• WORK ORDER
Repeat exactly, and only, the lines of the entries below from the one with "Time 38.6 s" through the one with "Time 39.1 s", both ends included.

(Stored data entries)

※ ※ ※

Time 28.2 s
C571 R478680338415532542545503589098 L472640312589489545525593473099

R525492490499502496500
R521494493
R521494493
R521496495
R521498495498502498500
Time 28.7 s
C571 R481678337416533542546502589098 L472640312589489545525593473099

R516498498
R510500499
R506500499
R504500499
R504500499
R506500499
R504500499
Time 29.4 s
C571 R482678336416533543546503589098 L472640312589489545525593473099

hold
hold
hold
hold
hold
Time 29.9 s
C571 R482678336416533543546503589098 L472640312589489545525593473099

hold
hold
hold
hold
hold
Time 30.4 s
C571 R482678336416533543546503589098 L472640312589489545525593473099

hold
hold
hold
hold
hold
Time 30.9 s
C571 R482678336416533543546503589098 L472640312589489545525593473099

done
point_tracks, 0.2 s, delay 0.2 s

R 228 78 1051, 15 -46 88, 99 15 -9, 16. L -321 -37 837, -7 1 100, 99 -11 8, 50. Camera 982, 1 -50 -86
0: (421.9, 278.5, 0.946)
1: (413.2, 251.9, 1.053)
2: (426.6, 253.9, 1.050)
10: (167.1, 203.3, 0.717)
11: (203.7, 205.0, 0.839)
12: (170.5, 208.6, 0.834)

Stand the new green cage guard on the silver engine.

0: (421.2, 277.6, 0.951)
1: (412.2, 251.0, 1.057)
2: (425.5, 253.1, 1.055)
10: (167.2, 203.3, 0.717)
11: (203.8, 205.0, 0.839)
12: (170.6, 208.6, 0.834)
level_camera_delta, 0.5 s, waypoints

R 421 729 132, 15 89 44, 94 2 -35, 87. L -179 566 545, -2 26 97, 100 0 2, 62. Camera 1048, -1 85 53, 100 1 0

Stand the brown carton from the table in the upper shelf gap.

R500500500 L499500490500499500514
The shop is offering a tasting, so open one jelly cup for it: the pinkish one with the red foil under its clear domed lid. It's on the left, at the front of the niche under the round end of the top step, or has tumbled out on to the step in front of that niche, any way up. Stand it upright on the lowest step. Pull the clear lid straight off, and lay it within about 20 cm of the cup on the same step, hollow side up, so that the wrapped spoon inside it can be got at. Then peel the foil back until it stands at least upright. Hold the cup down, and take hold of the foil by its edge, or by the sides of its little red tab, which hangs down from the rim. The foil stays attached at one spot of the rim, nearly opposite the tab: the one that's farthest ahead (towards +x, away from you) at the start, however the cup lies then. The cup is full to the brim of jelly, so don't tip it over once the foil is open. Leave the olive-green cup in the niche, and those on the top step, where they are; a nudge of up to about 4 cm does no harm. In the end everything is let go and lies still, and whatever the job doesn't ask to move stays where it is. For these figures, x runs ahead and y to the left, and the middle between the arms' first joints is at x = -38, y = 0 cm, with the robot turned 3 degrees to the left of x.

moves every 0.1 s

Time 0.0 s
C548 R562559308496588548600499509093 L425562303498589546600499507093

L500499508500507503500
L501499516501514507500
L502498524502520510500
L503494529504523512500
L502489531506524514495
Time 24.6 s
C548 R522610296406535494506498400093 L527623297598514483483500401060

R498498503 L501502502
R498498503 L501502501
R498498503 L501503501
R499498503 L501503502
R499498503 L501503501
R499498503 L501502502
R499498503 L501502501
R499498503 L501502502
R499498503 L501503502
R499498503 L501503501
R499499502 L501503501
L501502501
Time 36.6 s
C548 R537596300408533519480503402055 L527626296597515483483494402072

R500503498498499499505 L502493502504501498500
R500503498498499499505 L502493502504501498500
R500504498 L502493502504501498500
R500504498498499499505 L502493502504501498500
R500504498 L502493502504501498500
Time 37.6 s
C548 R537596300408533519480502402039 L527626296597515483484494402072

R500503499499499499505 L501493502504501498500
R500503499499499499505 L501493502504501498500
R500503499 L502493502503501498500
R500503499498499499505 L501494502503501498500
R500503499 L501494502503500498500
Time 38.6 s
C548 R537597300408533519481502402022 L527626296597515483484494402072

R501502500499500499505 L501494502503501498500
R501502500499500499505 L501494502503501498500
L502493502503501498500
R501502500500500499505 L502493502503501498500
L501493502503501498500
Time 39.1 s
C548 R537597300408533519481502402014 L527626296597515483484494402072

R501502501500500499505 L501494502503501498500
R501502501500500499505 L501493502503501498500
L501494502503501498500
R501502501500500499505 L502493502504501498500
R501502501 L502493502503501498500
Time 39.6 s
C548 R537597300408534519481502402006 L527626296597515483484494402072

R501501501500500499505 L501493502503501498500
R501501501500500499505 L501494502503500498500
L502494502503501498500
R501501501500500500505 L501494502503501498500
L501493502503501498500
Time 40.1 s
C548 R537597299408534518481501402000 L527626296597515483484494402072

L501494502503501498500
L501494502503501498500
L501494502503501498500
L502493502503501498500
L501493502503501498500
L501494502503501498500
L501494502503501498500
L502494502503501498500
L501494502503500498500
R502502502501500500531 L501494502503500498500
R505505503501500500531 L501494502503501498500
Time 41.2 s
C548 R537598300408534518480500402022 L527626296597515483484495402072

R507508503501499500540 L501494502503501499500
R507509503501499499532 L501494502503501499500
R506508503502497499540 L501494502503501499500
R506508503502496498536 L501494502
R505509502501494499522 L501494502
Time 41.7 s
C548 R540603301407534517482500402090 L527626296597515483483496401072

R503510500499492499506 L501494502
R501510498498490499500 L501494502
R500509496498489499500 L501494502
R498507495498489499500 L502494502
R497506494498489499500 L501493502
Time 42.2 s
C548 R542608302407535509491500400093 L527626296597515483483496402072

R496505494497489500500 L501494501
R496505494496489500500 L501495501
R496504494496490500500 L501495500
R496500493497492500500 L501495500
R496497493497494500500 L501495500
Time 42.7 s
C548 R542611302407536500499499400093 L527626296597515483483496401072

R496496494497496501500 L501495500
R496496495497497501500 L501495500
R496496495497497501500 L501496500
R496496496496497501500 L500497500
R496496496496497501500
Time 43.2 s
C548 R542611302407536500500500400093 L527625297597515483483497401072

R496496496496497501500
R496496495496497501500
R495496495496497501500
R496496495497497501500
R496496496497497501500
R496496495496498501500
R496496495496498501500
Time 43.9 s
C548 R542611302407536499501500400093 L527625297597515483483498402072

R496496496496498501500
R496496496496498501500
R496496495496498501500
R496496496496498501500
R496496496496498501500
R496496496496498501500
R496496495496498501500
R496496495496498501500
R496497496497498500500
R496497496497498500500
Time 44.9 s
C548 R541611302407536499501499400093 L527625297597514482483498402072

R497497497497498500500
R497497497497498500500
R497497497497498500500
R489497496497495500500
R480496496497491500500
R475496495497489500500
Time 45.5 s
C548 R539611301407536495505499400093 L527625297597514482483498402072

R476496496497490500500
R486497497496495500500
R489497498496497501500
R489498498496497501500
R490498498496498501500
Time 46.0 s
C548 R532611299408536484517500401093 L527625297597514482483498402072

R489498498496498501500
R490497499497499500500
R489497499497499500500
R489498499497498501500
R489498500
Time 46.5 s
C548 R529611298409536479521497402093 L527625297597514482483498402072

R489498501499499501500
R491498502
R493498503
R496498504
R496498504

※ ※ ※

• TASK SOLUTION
Time 38.6 s
C548 R537597300408533519481502402022 L527626296597515483484494402072

R501502500499500499505 L501494502503501498500
R501502500499500499505 L501494502503501498500
L502493502503501498500
R501502500500500499505 L502493502503501498500
L501493502503501498500
Time 39.1 s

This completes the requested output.